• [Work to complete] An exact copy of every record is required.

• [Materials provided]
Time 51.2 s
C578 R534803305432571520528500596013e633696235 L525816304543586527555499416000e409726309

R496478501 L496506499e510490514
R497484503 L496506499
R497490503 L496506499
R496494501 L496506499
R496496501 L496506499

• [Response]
Time 51.2 s
C578 R534803305432571520528500596013e633696235 L525816304543586527555499416000e409726309

R496478501 L496506499e510490514
R497484503 L496506499
R497490503 L496506499
R496494501 L496506499
R496496501 L496506499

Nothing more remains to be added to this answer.